Consider the binary function $f: \{0,2\}^{\mathbb{N}}\to [0,1]$ by
$$
f(\{a_n\})=\sum_{n=1}^\infty\frac{a_n}{3^n}
$$
for $a_n\in \{0,2\}$.
I am working on the proof that $f$ is injective…
The proof will show $x \neq y$ implies $f(x) \neq f(y)$ which is the contrapositive of the definition of injectivity.

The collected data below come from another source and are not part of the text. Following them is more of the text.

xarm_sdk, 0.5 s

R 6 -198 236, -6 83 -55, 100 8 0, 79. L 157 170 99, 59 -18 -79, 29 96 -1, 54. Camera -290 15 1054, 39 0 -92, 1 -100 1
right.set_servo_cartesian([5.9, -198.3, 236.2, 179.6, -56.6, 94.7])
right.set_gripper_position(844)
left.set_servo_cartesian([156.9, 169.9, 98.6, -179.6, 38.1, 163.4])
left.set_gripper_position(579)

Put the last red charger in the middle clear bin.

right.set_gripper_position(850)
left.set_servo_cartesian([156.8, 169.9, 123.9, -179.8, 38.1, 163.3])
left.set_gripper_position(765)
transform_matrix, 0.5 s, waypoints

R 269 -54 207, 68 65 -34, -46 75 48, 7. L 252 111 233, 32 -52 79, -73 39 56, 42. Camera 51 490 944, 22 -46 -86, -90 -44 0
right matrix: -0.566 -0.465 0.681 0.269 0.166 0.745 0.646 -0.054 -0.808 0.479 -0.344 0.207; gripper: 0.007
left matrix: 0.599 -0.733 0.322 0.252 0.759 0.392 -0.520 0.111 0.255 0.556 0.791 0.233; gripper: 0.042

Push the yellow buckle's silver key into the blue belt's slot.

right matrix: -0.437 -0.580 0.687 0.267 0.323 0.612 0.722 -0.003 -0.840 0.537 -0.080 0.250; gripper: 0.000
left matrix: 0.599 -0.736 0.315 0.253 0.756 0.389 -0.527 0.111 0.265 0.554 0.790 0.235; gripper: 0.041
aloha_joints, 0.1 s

Since for $\{a_n\}\neq \{b_n\}$, there exists $N>0$ so that $a_n=b_n$ for $1\le n\le N-1$ but $a_N=b_N$, then
$$
f(\{a_n\})=\lim_{N\to \infty} \sum_{k=1}^N\frac{a_k}{3^k}=:\lim_{N\to \infty} S_N
$$
and
$$
f(\{b_n\})=\lim_{N\to \infty} \sum_{k=1}^N\frac{b_k}{3^k}=:\lim_{N\to \infty} L_N
$$
But what I am stuck is that the partial sum is
$$
S_N-L_N=\frac{a_N}{3^N}-\frac{b_N}{3^N}\to 0…
$$
This result is quite strange, as it suggests that when $N$ approaches infinity, the limits of the two are the same?

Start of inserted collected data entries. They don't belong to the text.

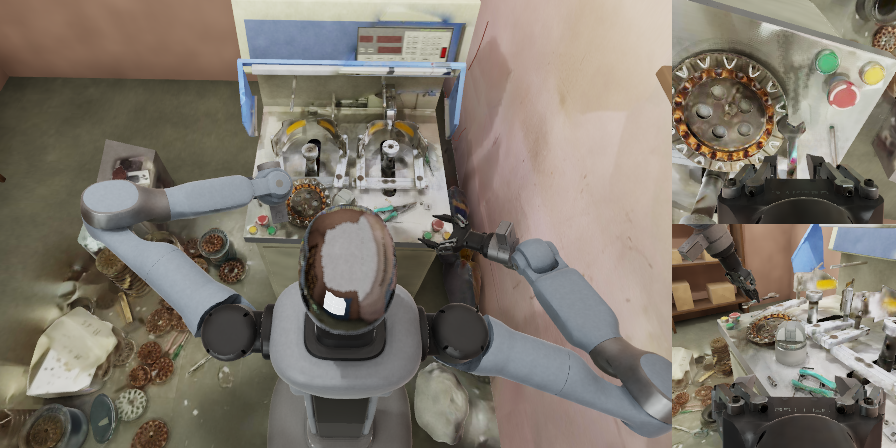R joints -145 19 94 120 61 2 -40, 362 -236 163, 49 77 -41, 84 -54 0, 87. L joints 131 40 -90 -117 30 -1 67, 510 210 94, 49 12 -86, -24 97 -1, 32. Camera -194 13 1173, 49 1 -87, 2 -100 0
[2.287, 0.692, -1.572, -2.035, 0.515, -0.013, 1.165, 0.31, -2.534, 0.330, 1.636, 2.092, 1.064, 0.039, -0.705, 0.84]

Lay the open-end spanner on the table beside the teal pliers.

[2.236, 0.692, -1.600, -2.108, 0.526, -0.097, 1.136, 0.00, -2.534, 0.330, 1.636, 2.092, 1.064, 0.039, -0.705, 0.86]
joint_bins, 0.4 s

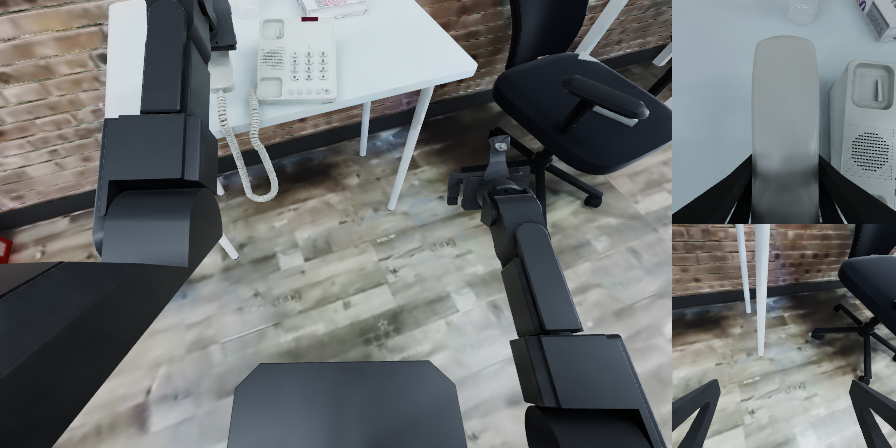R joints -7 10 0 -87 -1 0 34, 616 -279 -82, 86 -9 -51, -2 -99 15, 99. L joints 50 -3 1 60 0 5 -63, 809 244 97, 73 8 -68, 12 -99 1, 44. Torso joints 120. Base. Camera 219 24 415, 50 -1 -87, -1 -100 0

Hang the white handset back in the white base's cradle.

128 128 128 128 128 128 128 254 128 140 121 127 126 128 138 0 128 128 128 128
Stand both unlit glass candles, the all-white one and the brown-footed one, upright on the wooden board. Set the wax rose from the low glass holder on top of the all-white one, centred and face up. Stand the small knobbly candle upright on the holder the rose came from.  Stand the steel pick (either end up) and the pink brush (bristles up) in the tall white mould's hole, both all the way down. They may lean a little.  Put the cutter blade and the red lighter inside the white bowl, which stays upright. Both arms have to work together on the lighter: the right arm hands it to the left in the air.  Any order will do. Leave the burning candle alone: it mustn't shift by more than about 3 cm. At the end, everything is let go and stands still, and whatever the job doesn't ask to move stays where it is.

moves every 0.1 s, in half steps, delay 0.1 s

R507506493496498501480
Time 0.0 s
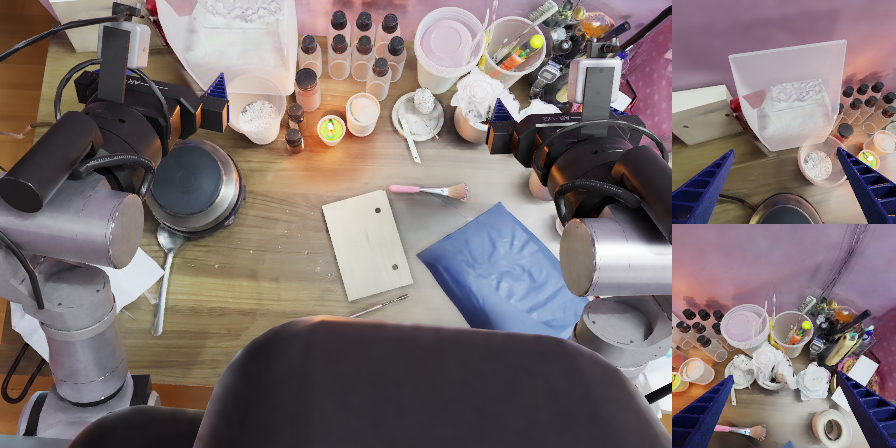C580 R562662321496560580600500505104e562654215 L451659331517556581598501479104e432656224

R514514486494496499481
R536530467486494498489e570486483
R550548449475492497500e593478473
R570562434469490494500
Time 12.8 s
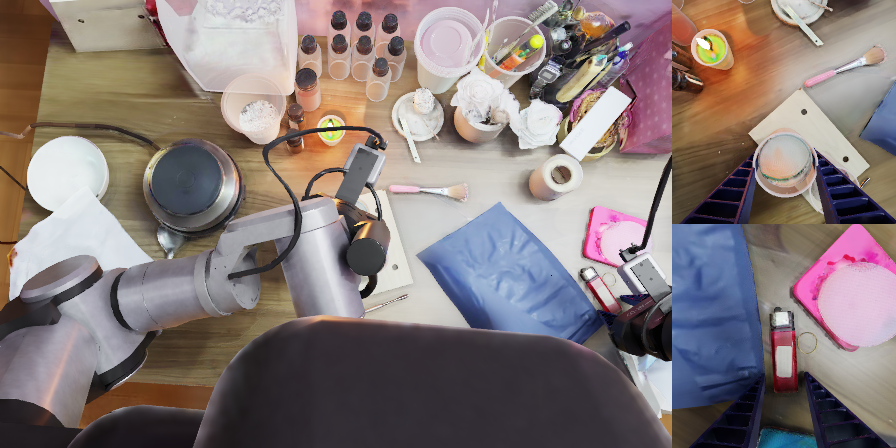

How to show that $f(\{a_n\})\neq f(\{b_n\})$?
Best Answer
Let $N$ be the first number such that $a_N \neq b_N$. WLOG assume that $b_N - a_N = 2$. Now observe
$$ \frac{a_N}{3^N} + \sum_{n = N+1} \frac{a_n}{3^n} \leq \frac{a_N}{3^N} + \sum_{n = N+1} \frac{2}{3^n} \leq \frac{a_N+1}{3^N} < \frac{b_N}{3^N}. $$
You can take it from here.